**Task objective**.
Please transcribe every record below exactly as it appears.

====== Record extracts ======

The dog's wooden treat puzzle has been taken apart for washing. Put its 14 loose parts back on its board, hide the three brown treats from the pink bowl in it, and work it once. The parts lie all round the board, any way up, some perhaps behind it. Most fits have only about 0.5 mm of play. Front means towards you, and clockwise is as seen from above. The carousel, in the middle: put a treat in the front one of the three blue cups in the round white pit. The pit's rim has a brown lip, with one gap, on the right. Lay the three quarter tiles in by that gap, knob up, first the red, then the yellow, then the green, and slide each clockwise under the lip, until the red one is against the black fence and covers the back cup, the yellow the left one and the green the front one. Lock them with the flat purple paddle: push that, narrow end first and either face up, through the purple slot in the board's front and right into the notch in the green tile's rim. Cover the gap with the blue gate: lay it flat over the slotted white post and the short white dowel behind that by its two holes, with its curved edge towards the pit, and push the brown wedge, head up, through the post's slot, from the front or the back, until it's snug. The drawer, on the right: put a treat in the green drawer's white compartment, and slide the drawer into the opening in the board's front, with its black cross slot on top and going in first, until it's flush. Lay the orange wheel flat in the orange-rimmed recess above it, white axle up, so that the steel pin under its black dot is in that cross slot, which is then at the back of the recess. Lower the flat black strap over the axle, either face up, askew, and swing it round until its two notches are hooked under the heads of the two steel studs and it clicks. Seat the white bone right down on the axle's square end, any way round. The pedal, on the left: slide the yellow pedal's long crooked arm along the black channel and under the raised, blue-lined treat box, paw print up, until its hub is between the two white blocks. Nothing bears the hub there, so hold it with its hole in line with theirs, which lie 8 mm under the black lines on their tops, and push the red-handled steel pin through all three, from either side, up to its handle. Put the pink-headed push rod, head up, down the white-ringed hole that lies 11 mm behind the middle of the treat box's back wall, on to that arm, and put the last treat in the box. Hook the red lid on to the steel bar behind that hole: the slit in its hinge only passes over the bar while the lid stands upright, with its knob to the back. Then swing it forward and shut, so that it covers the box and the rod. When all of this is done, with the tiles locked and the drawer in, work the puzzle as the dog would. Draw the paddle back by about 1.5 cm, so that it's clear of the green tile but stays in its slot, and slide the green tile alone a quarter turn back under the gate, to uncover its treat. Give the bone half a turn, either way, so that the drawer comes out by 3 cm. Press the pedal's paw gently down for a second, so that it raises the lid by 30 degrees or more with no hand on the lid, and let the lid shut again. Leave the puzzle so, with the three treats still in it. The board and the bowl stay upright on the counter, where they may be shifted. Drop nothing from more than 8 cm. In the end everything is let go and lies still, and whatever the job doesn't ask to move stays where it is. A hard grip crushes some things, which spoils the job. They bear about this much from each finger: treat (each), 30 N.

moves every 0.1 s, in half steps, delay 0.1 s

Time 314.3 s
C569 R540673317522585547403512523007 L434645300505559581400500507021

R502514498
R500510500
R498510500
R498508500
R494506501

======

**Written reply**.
The dog's wooden treat puzzle has been taken apart for washing. Put its 14 loose parts back on its board, hide the three brown treats from the pink bowl in it, and work it once. The parts lie all round the board, any way up, some perhaps behind it. Most fits have only about 0.5 mm of play. Front means towards you, and clockwise is as seen from above. The carousel, in the middle: put a treat in the front one of the three blue cups in the round white pit. The pit's rim has a brown lip, with one gap, on the right. Lay the three quarter tiles in by that gap, knob up, first the red, then the yellow, then the green, and slide each clockwise under the lip, until the red one is against the black fence and covers the back cup, the yellow the left one and the green the front one. Lock them with the flat purple paddle: push that, narrow end first and either face up, through the purple slot in the board's front and right into the notch in the green tile's rim. Cover the gap with the blue gate: lay it flat over the slotted white post and the short white dowel behind that by its two holes, with its curved edge towards the pit, and push the brown wedge, head up, through the post's slot, from the front or the back, until it's snug. The drawer, on the right: put a treat in the green drawer's white compartment, and slide the drawer into the opening in the board's front, with its black cross slot on top and going in first, until it's flush. Lay the orange wheel flat in the orange-rimmed recess above it, white axle up, so that the steel pin under its black dot is in that cross slot, which is then at the back of the recess. Lower the flat black strap over the axle, either face up, askew, and swing it round until its two notches are hooked under the heads of the two steel studs and it clicks. Seat the white bone right down on the axle's square end, any way round. The pedal, on the left: slide the yellow pedal's long crooked arm along the black channel and under the raised, blue-lined treat box, paw print up, until its hub is between the two white blocks. Nothing bears the hub there, so hold it with its hole in line with theirs, which lie 8 mm under the black lines on their tops, and push the red-handled steel pin through all three, from either side, up to its handle. Put the pink-headed push rod, head up, down the white-ringed hole that lies 11 mm behind the middle of the treat box's back wall, on to that arm, and put the last treat in the box. Hook the red lid on to the steel bar behind that hole: the slit in its hinge only passes over the bar while the lid stands upright, with its knob to the back. Then swing it forward and shut, so that it covers the box and the rod. When all of this is done, with the tiles locked and the drawer in, work the puzzle as the dog would. Draw the paddle back by about 1.5 cm, so that it's clear of the green tile but stays in its slot, and slide the green tile alone a quarter turn back under the gate, to uncover its treat. Give the bone half a turn, either way, so that the drawer comes out by 3 cm. Press the pedal's paw gently down for a second, so that it raises the lid by 30 degrees or more with no hand on the lid, and let the lid shut again. Leave the puzzle so, with the three treats still in it. The board and the bowl stay upright on the counter, where they may be shifted. Drop nothing from more than 8 cm. In the end everything is let go and lies still, and whatever the job doesn't ask to move stays where it is. A hard grip crushes some things, which spoils the job. They bear about this much from each finger: treat (each), 30 N.

moves every 0.1 s, in half steps, delay 0.1 s

Time 314.3 s
C569 R540673317522585547403512523007 L434645300505559581400500507021

R502514498
R500510500
R498510500
R498508500
R494506501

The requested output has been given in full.